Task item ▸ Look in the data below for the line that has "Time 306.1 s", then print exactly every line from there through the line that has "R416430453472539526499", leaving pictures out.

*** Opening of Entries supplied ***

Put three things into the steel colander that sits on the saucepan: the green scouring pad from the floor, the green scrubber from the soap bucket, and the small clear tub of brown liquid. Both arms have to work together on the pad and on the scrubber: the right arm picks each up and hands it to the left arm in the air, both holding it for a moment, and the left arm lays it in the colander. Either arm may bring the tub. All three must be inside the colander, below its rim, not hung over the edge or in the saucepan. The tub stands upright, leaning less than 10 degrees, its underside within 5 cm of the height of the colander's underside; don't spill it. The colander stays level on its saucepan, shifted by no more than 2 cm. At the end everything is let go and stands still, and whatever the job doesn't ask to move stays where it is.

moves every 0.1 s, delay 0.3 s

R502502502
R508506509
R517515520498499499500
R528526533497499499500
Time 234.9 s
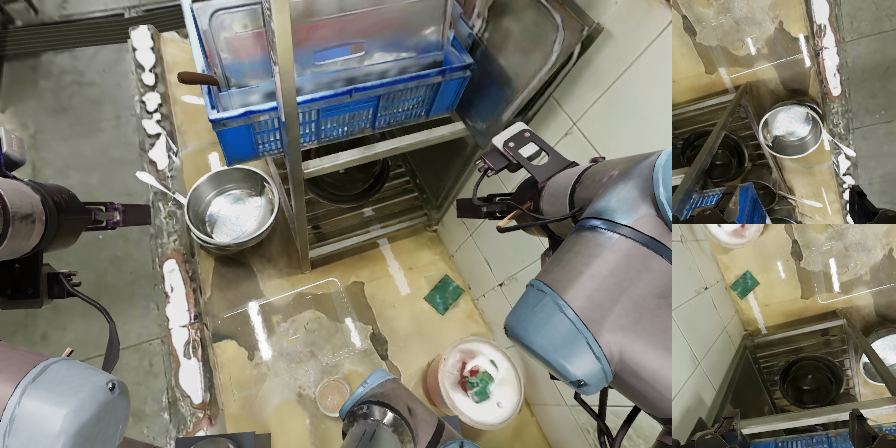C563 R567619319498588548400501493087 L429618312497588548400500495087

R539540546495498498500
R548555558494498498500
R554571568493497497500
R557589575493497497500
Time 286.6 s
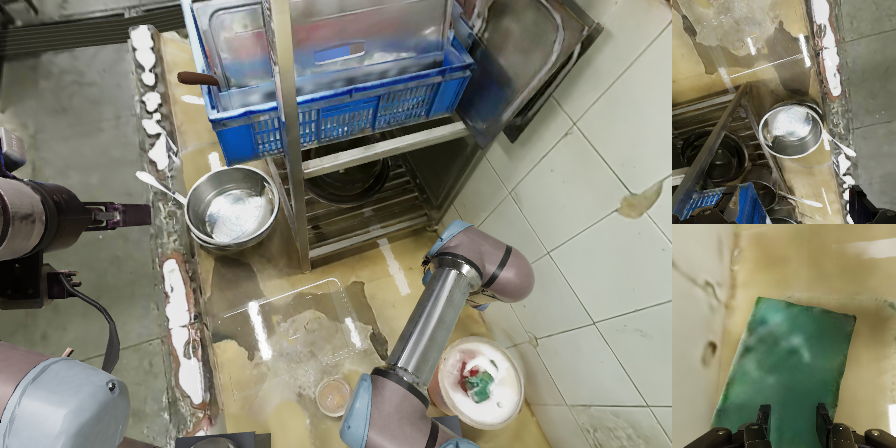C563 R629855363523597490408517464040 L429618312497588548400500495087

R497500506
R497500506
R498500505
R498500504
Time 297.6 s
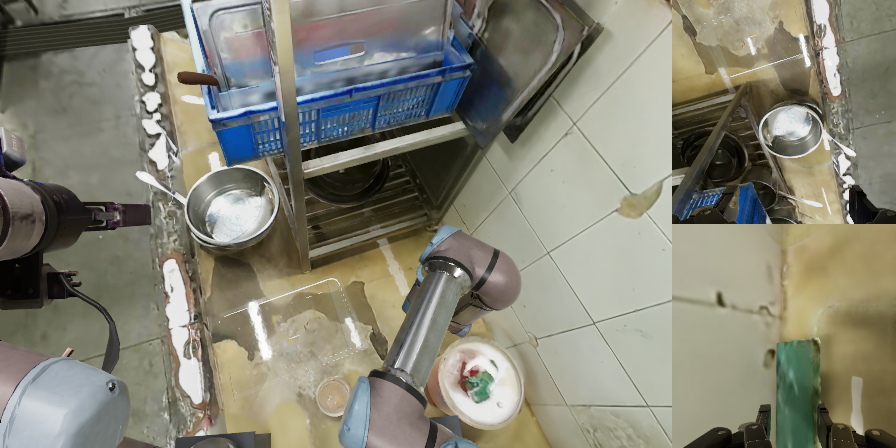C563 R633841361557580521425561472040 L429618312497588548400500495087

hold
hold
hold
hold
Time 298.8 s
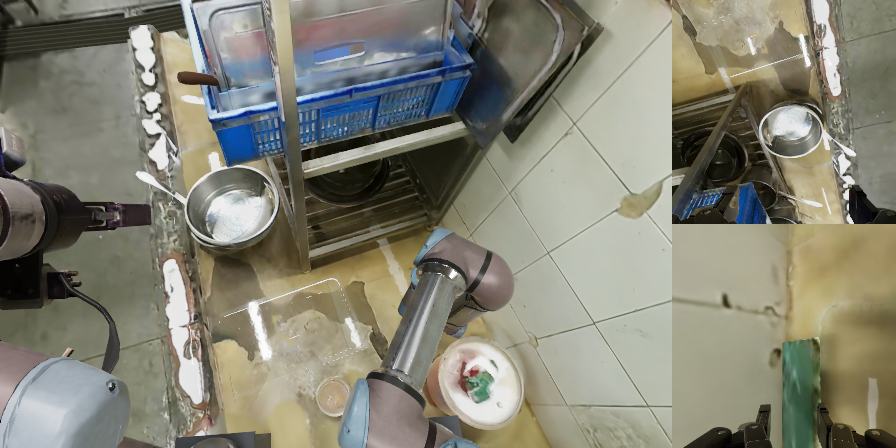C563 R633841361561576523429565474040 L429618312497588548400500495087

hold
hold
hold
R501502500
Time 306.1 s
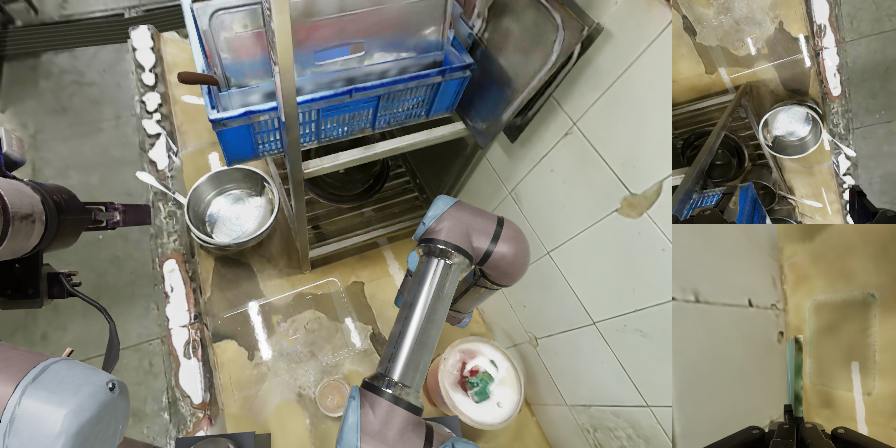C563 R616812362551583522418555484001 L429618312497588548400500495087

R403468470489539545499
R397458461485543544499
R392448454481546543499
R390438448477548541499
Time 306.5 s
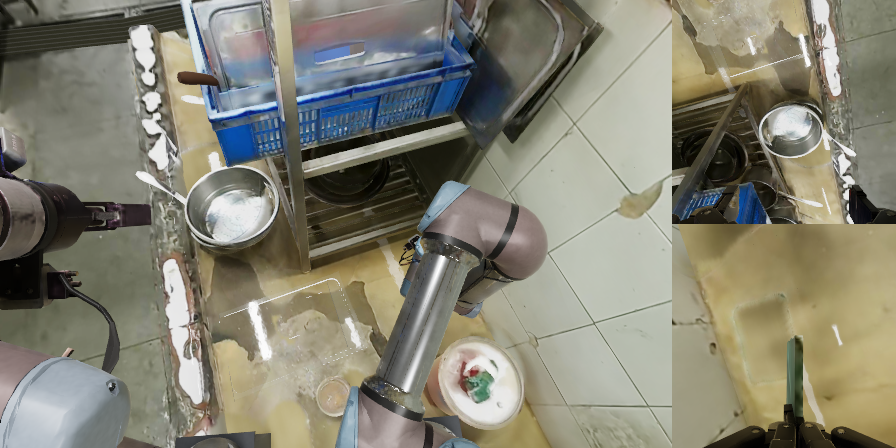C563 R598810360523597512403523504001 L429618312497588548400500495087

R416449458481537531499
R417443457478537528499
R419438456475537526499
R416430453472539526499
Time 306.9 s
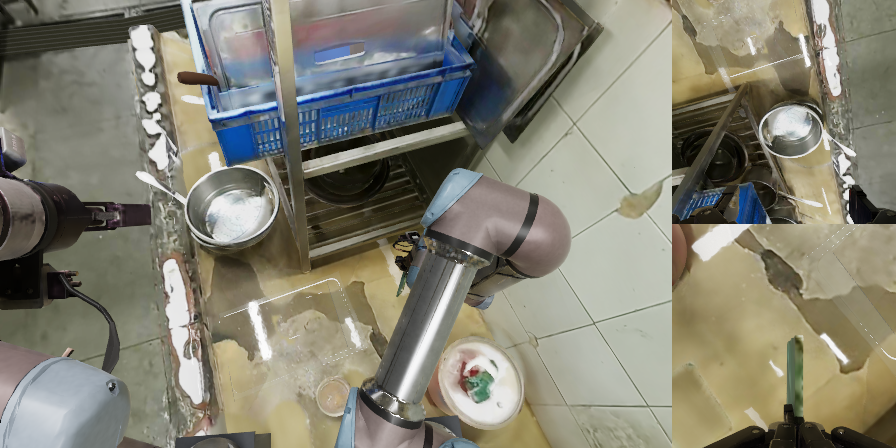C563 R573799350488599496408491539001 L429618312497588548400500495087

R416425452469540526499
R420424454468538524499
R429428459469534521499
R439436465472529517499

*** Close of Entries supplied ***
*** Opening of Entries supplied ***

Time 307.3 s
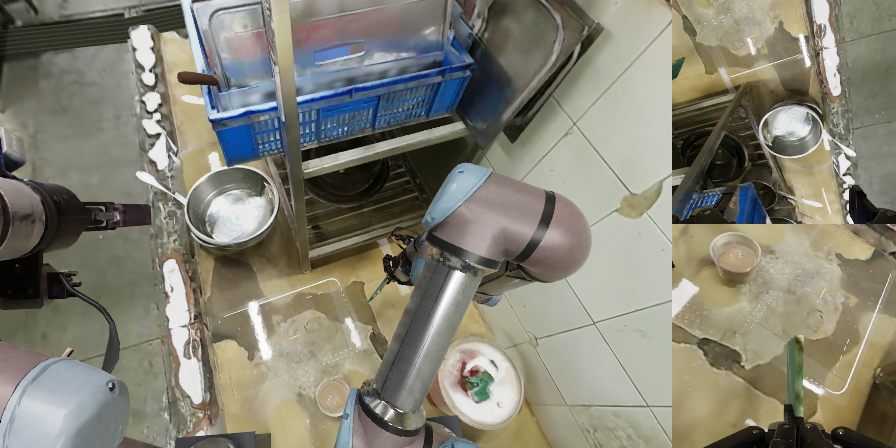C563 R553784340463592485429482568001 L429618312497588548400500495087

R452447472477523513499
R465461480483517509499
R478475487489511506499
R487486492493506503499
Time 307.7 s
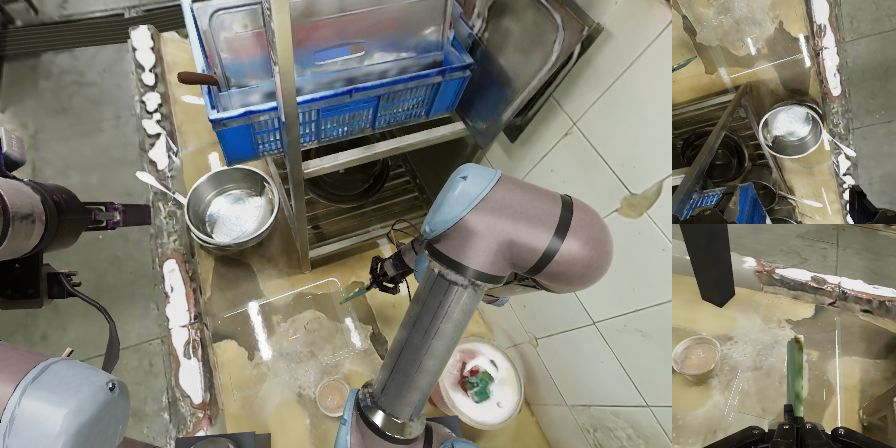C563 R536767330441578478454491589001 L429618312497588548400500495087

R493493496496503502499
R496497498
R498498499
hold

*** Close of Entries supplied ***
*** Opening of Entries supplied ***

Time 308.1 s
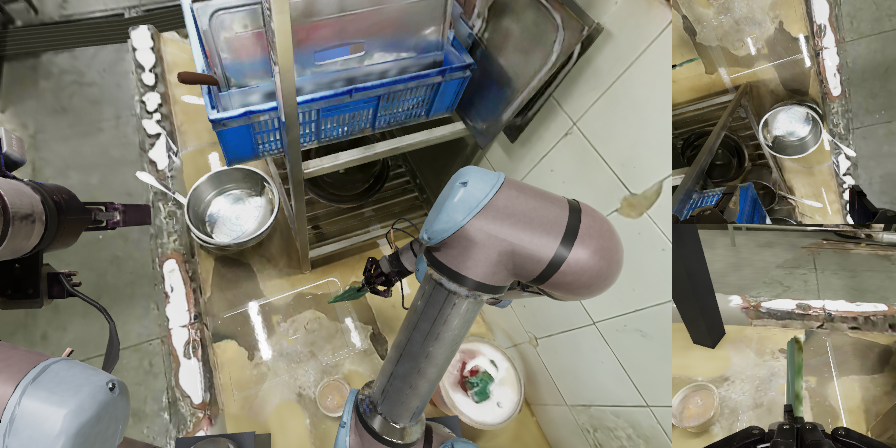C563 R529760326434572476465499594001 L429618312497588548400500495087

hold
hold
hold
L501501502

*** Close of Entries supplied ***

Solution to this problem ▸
Time 306.1 s
C563 R616812362551583522418555484001 L429618312497588548400500495087

R403468470489539545499
R397458461485543544499
R392448454481546543499
R390438448477548541499
Time 306.5 s
C563 R598810360523597512403523504001 L429618312497588548400500495087

R416449458481537531499
R417443457478537528499
R419438456475537526499
R416430453472539526499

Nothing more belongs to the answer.